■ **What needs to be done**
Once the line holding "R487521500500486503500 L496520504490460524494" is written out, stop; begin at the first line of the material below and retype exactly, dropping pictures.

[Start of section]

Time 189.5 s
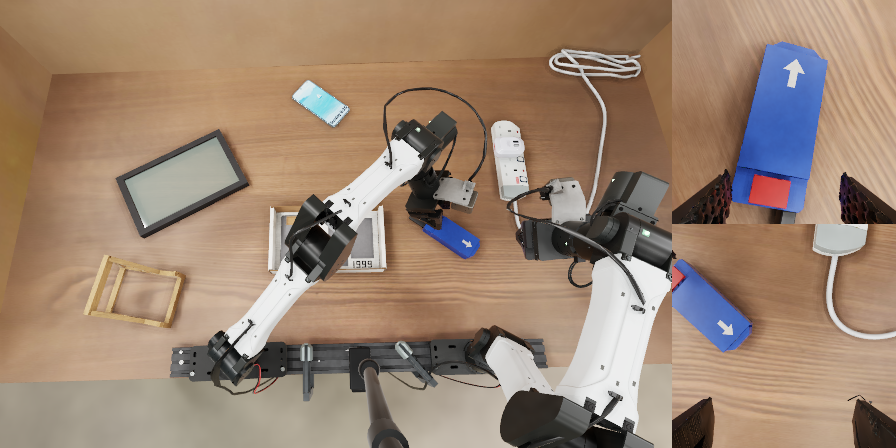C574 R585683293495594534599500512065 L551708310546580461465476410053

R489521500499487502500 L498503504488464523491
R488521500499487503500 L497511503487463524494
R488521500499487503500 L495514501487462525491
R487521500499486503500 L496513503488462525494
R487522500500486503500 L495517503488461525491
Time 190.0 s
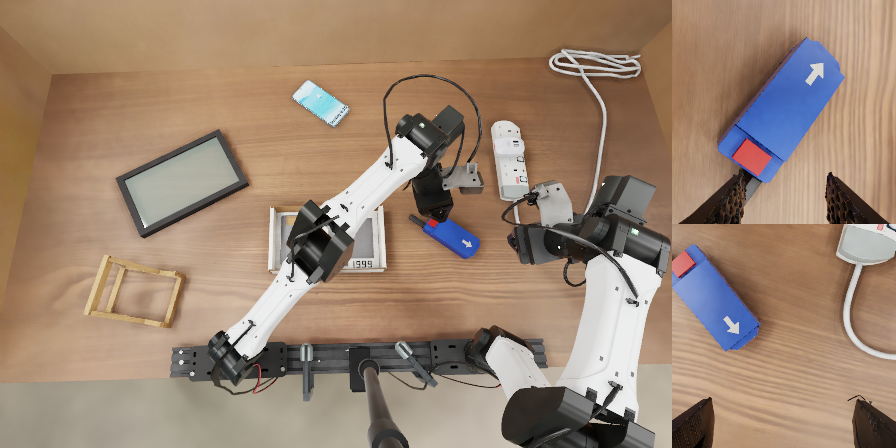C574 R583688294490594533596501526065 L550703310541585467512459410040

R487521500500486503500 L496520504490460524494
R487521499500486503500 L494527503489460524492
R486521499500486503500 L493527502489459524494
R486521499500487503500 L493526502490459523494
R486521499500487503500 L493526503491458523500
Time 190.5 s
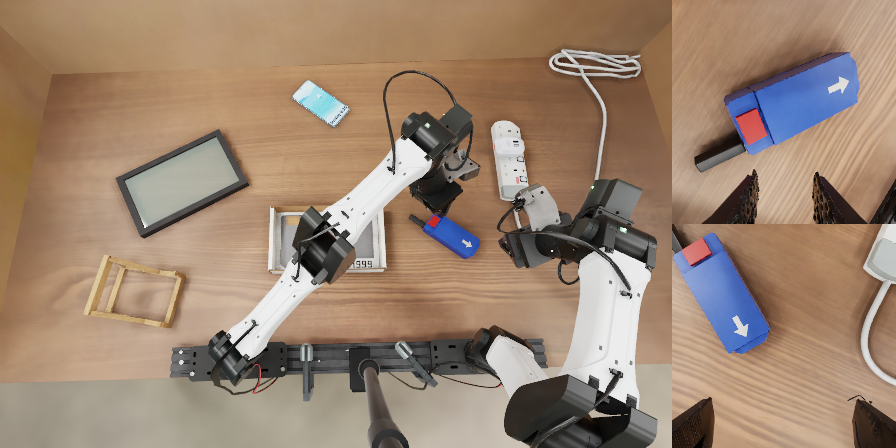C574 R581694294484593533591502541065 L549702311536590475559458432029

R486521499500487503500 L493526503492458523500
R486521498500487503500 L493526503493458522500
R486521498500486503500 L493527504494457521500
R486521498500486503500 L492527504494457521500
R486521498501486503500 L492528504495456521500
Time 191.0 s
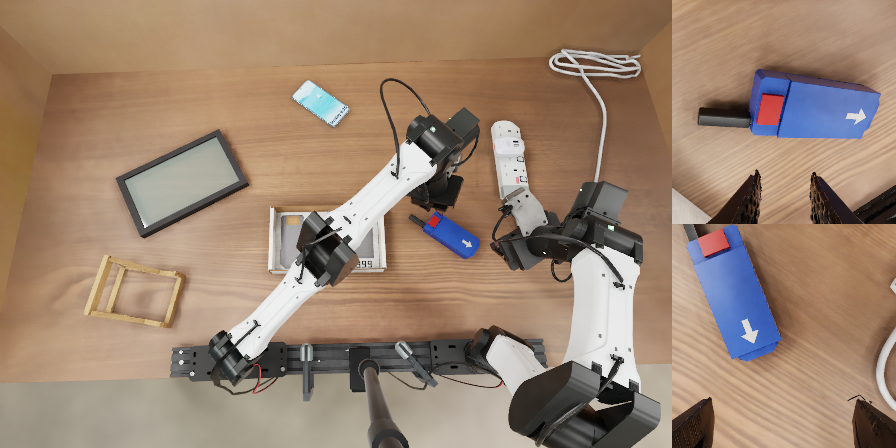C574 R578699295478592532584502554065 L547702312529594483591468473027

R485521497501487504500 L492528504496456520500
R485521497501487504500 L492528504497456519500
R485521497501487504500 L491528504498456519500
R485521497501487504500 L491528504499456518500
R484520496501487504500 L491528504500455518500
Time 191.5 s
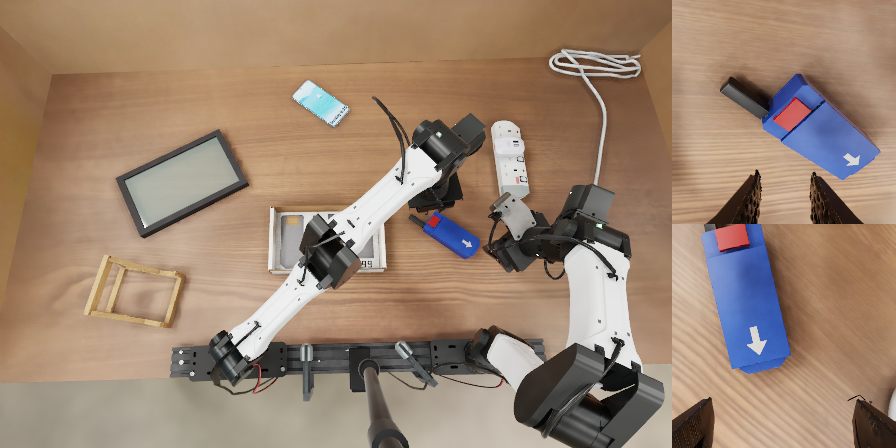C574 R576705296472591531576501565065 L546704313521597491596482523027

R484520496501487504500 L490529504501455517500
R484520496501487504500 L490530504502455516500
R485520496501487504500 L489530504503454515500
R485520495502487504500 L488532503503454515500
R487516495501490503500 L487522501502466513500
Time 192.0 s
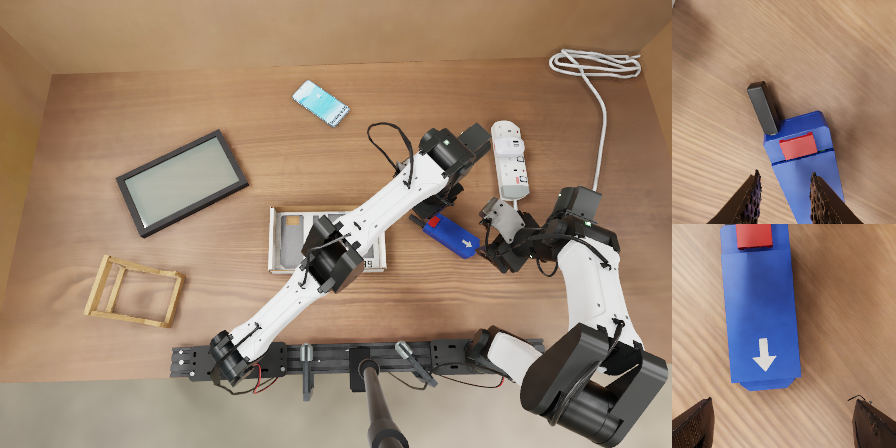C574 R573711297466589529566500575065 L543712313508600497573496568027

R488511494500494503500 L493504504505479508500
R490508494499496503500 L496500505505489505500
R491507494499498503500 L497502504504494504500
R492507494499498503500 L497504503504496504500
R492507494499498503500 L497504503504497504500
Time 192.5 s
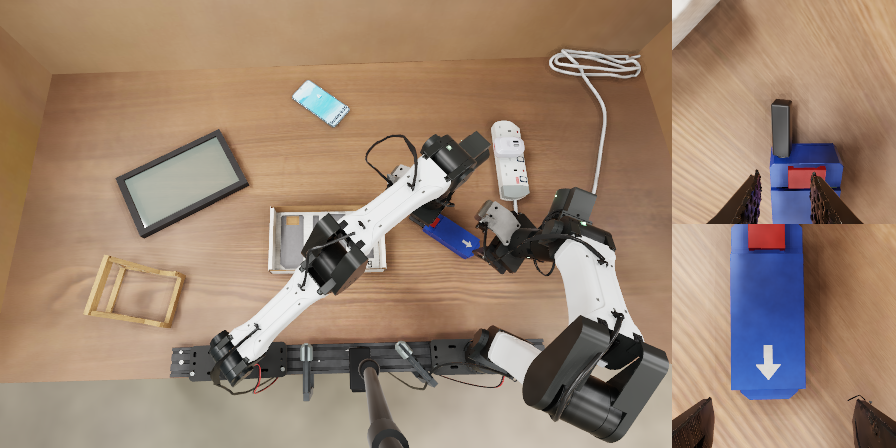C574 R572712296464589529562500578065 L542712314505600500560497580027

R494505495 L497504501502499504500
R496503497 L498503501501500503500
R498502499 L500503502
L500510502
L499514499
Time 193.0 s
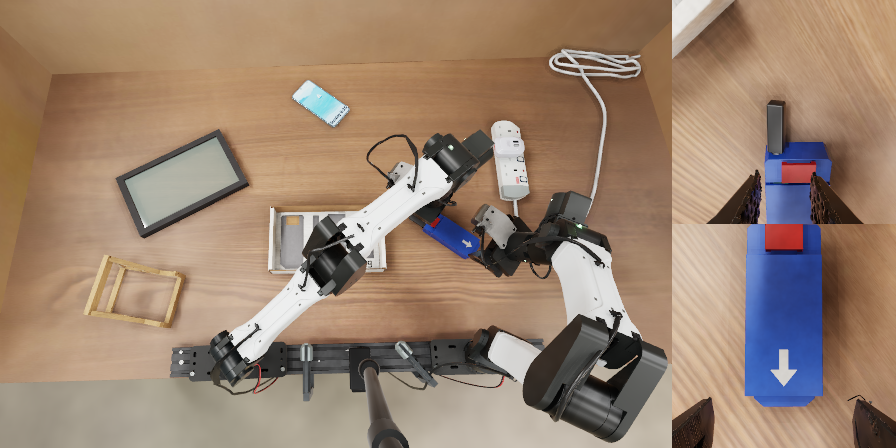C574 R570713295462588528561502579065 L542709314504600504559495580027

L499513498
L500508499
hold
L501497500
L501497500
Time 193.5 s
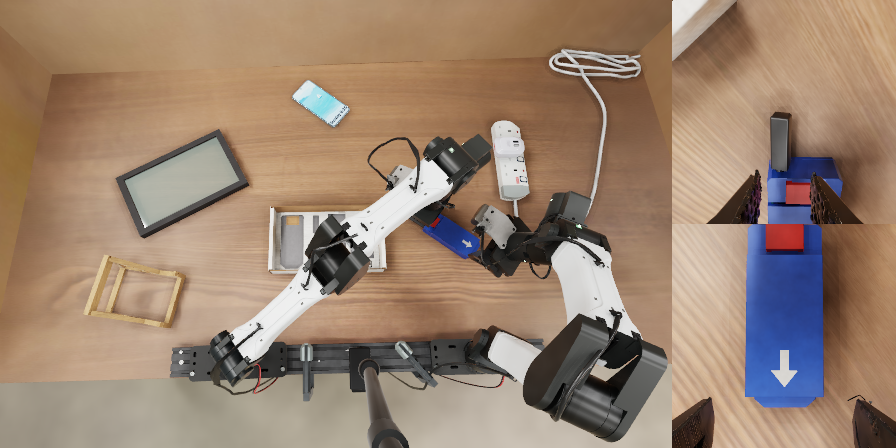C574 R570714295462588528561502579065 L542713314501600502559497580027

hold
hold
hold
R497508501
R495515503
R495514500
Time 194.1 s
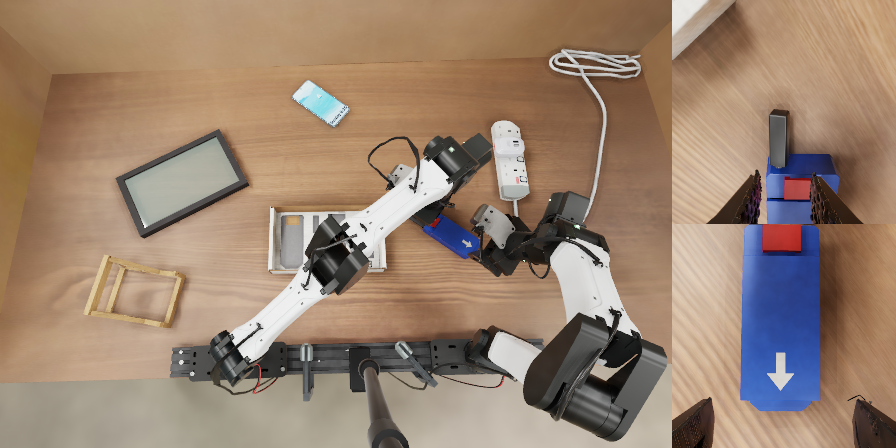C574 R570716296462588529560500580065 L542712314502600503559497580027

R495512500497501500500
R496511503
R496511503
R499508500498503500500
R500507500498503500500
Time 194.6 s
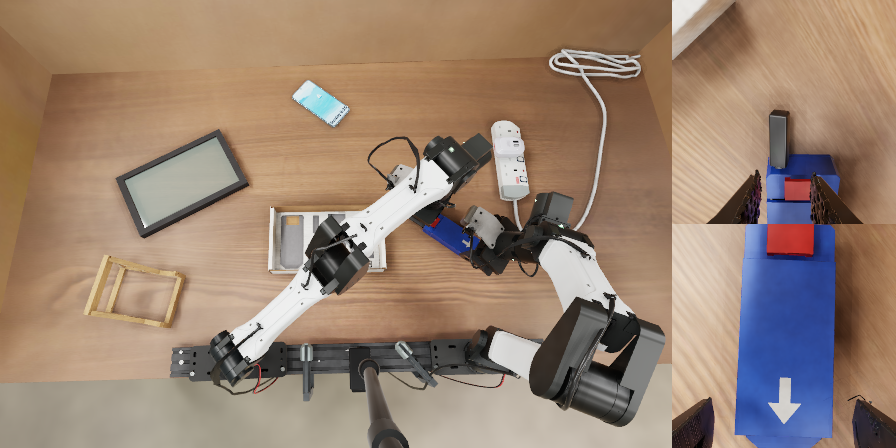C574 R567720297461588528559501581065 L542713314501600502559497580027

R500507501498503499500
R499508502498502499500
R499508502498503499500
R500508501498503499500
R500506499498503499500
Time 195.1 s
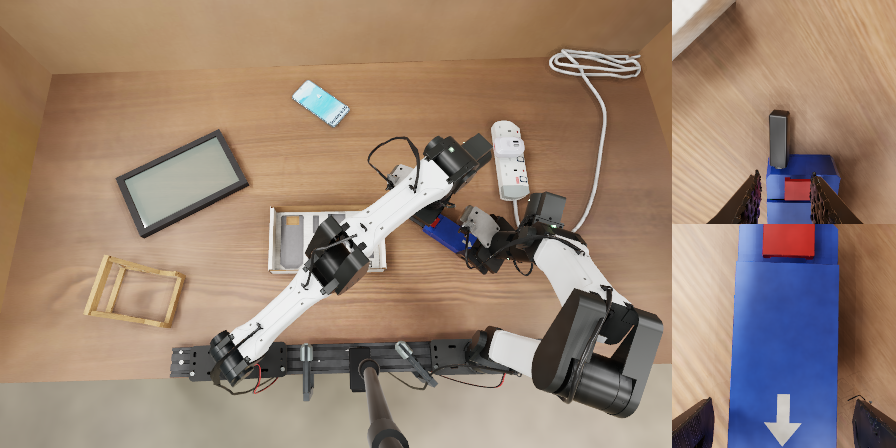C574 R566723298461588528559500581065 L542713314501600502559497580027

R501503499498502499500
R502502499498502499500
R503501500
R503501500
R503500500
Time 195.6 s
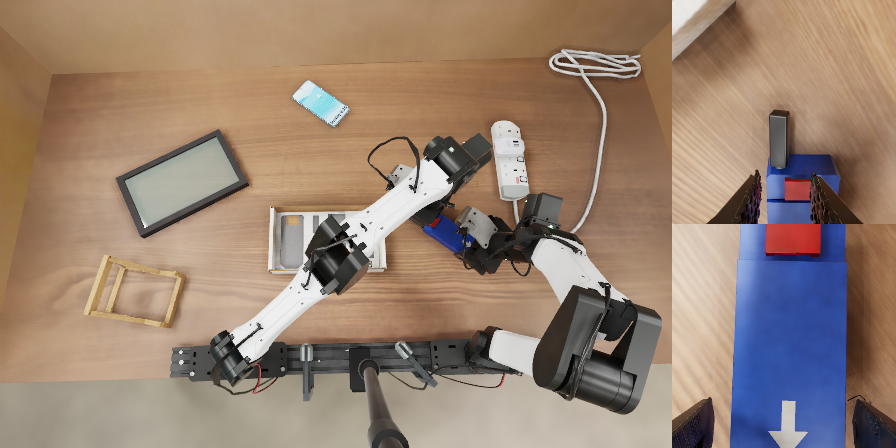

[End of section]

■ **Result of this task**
Time 189.5 s
C574 R585683293495594534599500512065 L551708310546580461465476410053

R489521500499487502500 L498503504488464523491
R488521500499487503500 L497511503487463524494
R488521500499487503500 L495514501487462525491
R487521500499486503500 L496513503488462525494
R487522500500486503500 L495517503488461525491
Time 190.0 s
C574 R583688294490594533596501526065 L550703310541585467512459410040

R487521500500486503500 L496520504490460524494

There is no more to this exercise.